The TFs were identified at an average wind speed of 16 [m s⁻¹] as an operating point. A similar procedure was used for both the spectral estimation and the system identification, where an experiment of duration of 25 000 [s] was performed in QBlade.

In order to obtain the TFs ($G_{{\mathit{\omega }}_{\mathrm{g}},\mathit{\beta }}\left(s\right)$ and $G_{{\mathit{\theta }}_{\mathrm{p}},\mathit{\beta }}\left(s\right)$), a chirp signal, logarithmically distributed over the experiment's duration, was used to excite β within a frequency band (0.02 to 0.3 Hz). As for $G_{{\mathit{\omega }}_{\mathrm{g}},M_{\mathrm{w}}}\left(s\right)$ and $G_{{\mathit{\theta }}_{\mathrm{p}},M_{\mathrm{w}}}\left(s\right)$, a JONSWAP spectrum was used for waves.

A non-parametric form of the abovementioned TFs is obtained from the input–output data by spectral estimation. A frequency response function (FRF), assuming no correlation between the input and noise signals, is achieved according to

$$\begin{array}{}\text{(3)}& G_{y,u}\left(j\mathit{\omega }\right)={\displaystyle \frac{S_{yu}\left(j\mathit{\omega }\right)}{S_{uu}\left(j\mathit{\omega }\right)}},\end{array}$$

where ω in Eq. (3) denotes the frequency, $j=\sqrt{-\mathrm{1}}$, S_yu(jω) is the cross-power spectral density of the output and input, S_uu(jω) is the auto-power spectral density, and G_y,u(jω) represents the estimated FRF. Based on the estimated frequency response functions and the FF structure given in Fig. 6, the optimal non-parametric FF controller, for both the generator speed control and the platform pitch motion control, can be estimated and are respectively given by

$$\begin{array}{}\text{(4)}& {\displaystyle }& {\displaystyle }{K}_{\mathrm{ff},\mathit{\omega }}\left(j\mathit{\omega }\right)=-{\displaystyle \frac{G_{{\mathit{\omega }}_{\mathrm{g}},M_{\mathrm{w}}}\left(j\mathit{\omega }\right)}{G_{{\mathit{\omega }}_{\mathrm{g}},\mathit{\beta }}\left(j\mathit{\omega }\right)}},\text{(5)}& {\displaystyle }& {\displaystyle }{K}_{\mathrm{ff},{\mathit{\theta }}_{\mathrm{p}}}\left(j\mathit{\omega }\right)=-{\displaystyle \frac{G_{{\mathit{\theta }}_{\mathrm{p}},M_{\mathrm{w}}}\left(j\mathit{\omega }\right)}{G_{{\mathit{\theta }}_{\mathrm{p}},\mathit{\beta }}\left(j\mathit{\omega }\right)}}.\end{array}$$

The optimal non-parametric controllers are given by the blue lines in Fig. 7a and b, respectively.

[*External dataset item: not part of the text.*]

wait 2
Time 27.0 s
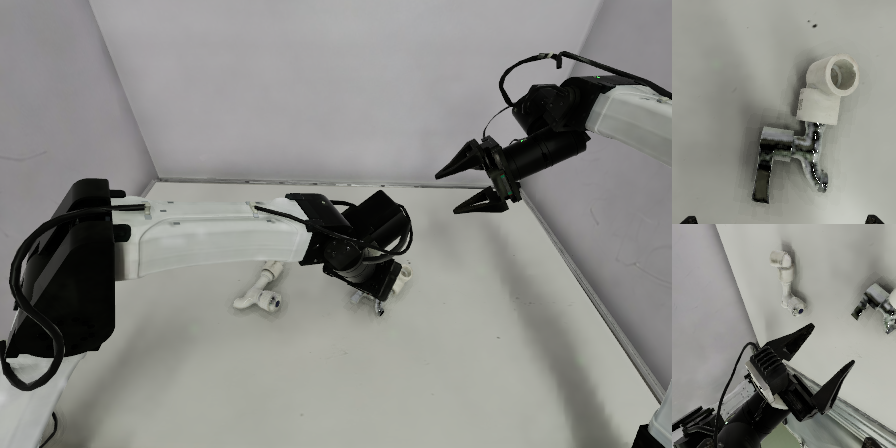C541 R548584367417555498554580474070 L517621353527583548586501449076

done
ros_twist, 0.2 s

So far, the controllers given in Eq. (5) are non-parametric since FRFs were used. However, they cannot be directly employed for control implementation.

The parametric controllers are obtained by fitting stable FF parametric TFs to the spectral estimate as shown in Fig. 7a and b. The fitting must be ensured to be of the highest accuracy within the wave band enclosed by the dashed vertical lines in the figures such that the performance is ensured within the wave frequency range (0.05–0.2 Hz) without the need for complex higher-order control structures. Outside the wave bandwidth, the controller is not supposed to react.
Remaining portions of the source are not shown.